与numpy不同，PyTorch的Tensor可以利用GPU来甲酸数值计算。要在GPU上使用Tensor，只需要将其转换成一个新的数据类型。

这里我们使用PyTorch的Tensor来实现一个两层网络以匹配随机数据。与numpy一样，这里我们需要自己实现神经网络的前向传播和反向传播：

dtype = torch.float
device = torch.device("cpu")
# device = torch.device("cuda:0") # 这行代码将使得PyTorch运行在GPU上

# N 是 batch size; D_in 是 输入层节点数;
# H 是 隐藏层节点数; D_out 是 输出层节点数.
N, D_in, H, D_out = 64, 1000, 100, 10

# 随机生成输入和输出
x = torch.randn(N, D_in, device=device, dtype=dtype)
y = torch.randn(N, D_out, device=device, dtype=dtype)

# 随机初始化权重
w1 = torch.randn(D_in, H, device=device, dtype=dtype)
w2 = torch.randn(H, D_out, device=device, dtype=dtype)

learning_rate = 1e-6
for t in range(500):
    # 前向传播：计算神经网络的预测值
    h = x.mm(w1)
    h_relu = h.clamp(min=0)
    y_pred = h_relu.mm(w2)

    # 计算、显示损失值
    loss = (y_pred - y).pow(2).sum().item()
    print(t, loss)

    # 反向传播：计算w1和w2的梯度
    grad_y_pred = 2.0 * (y_pred - y)
    grad_w2 = h_relu.t().mm(grad_y_pred)
    grad_h_relu = grad_y_pred.mm(w2.t())
    grad_h = grad_h_relu.clone()
    grad_h[h < 0] = 0
    grad_w1 = x.t().mm(grad_h)

    # 使用梯度更新权重
    w1 -= learning_rate * grad_w1
    w2 -= learning_rate * grad_w2

Autograd

PyTorch: Tensors and autograd

在上面的例子中，我们手动实现了神经网络的前向传播和反向传播。在一个小网络（例如上面的2层网络）中实现反向传播还不算太难，但是对于一个大型复杂网络而言，这是一件非常棘手的事情。

值得庆幸的是，我们可以使用自动微分算法来实现神经网络中的反向传播。PyTorch中的autograd包正好提供了这个功能。当使用autogra的时候，神经网络的前向传播定义了计算图，图中的节点是Tensor，边是一个从输入Tensor产生输出Tensor的函数。通过计算图进行反向传播可以很容易得到梯度。

这听起来很复杂，其实它在使用的时候非常简单。每一个Tensor都代表着计算图中的一个节点，那些设置了x.requires_grad=True的Tensorx，可以通过x.grad来得到x在当前值下的梯度。

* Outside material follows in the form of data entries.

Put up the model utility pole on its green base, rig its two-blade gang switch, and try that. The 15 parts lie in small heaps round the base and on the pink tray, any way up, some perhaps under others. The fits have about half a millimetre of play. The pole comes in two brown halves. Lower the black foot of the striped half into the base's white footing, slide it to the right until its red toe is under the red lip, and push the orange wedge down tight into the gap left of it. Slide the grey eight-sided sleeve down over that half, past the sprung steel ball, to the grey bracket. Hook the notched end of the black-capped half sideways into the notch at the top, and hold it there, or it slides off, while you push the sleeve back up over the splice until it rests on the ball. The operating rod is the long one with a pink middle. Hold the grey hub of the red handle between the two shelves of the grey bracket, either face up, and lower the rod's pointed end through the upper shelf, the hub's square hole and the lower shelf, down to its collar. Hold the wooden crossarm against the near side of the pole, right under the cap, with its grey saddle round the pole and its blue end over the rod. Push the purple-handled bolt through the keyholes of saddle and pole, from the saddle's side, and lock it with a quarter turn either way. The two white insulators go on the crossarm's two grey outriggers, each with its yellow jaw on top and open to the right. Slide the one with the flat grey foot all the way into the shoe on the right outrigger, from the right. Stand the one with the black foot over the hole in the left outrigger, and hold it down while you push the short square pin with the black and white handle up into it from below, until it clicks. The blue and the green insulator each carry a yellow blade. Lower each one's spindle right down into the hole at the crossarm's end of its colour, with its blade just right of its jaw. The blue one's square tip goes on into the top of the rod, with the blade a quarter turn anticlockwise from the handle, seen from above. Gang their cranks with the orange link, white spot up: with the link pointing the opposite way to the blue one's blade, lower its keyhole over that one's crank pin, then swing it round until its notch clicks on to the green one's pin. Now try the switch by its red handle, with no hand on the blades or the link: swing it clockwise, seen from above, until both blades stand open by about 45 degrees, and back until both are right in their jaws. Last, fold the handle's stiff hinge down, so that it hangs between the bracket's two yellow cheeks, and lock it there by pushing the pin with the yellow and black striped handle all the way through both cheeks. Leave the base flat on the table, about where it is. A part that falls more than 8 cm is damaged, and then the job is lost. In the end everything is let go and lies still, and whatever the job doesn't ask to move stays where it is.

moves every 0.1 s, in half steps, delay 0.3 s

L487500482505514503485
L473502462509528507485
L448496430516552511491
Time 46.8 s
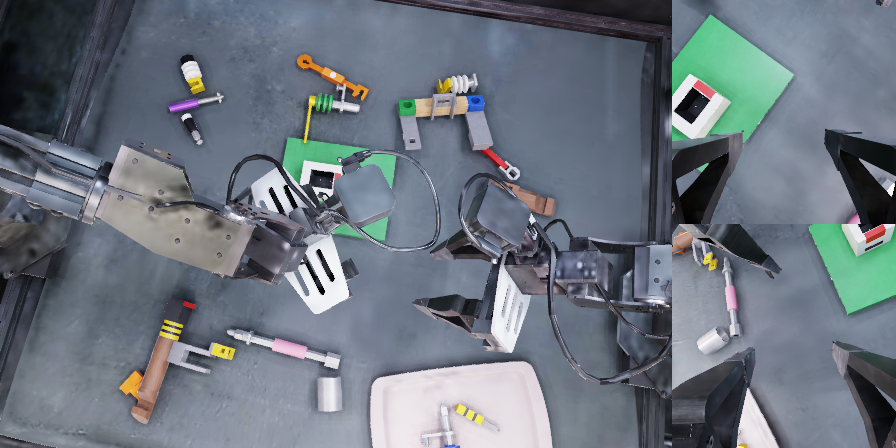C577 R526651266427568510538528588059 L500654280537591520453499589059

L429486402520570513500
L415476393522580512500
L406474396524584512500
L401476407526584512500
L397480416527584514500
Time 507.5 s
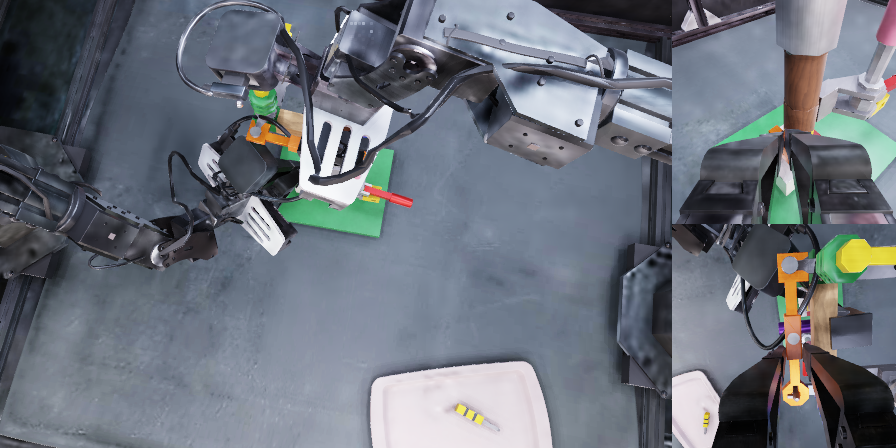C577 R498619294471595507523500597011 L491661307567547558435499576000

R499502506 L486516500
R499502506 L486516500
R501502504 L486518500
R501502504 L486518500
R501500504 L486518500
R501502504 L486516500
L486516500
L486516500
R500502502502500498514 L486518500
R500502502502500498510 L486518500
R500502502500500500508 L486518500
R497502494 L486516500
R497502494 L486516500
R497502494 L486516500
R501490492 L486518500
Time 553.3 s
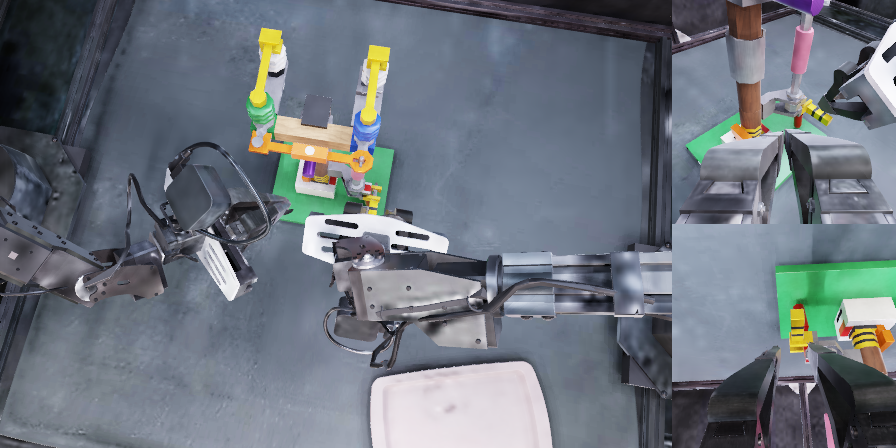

这里我们使用PyTorch的Tensor和autograd来实现我们的两层网络，现在我们不再需要手动实现反向传播了：

dtype = torch.float
device = torch.device("cpu")
# device = torch.device("cuda:0") # 这行代码将使得PyTorch运行在GPU上

# N 是 batch size; D_in 是 输入层节点数;
# H 是 隐藏层节点数; D_out 是 输出层节点数.
N, D_in, H, D_out = 64, 1000, 100, 10

# 随机生成输入和输出
# 设置requires_grad=False表示
# 在反向传播中不需要计算梯度
x = torch.randn(N, D_in, device=device, dtype=dtype)
y = torch.randn(N, D_out, device=device, dtype=dtype)

# 随机初始化权重
# 设置requires_grad=True表示
# 在反向传播中需要计算其梯度
w1 = torch.randn(D_in, H, device=device, dtype=dtype, requires_grad=True)
w2 = torch.randn(H, D_out, device=device, dtype=dtype, requires_grad=True)

learning_rate = 1e-6
for t in range(500):
    # 前向传播：计算神经网络的预测值
    # 这与使用Tensor做前向传播一样，但是我们不需要保存中间值
    # 因为我们在反向传播中无需手动计算梯度
    y_pred = x.mm(w1).clamp(min=0).mm(w2)

    # 计算、显示损失值
    # loss是一个形状为(1, )的Tensor
    # loss.item()可以拿到loss中的标量值
    loss = (y_pred - y).pow(2).sum()
    print(t, loss.item())

    # 使用autograd完成反向传播。这行代码会计算所有参与loss运算的Tensor中
    # 带有requires_grad=True的那些Tensor的梯度
    # 运行后，w1.grad，w2.grad就是在当前loss下，w1和w2的梯度
    loss.backward()

    # 手动使用梯度更新权重。使用torch.no_grad()包起来
    # 因为权重带有requires_grad=True，但我们不需要跟踪历史
    # 另外一个选择是使用weight.data和weight.grad.data，它们不会跟踪历史
    # 你也可以使用torch.optim.SGG来实现
    with torch.no_grad():
        w1 -= learning_rate * w1.grad
        w2 -= learning_rate * w2.grad

        # 完成更新后，手动将梯度清零
        w1.grad.zero_()
        w2.grad.zero_()

（后面的代码比较简单，就不再翻译注释了）

PyTorch: Defining new autograd functions

在后台，每个原始atuograd操作符其实是两个对Tensor操作的函数。一个是forward函数，它负责将输入Tensor计算得到输出Tensor；一个是backward函数，它接受输出Tensor的在当前值下的梯度，计算得到输入Tensor在当前值下的梯度。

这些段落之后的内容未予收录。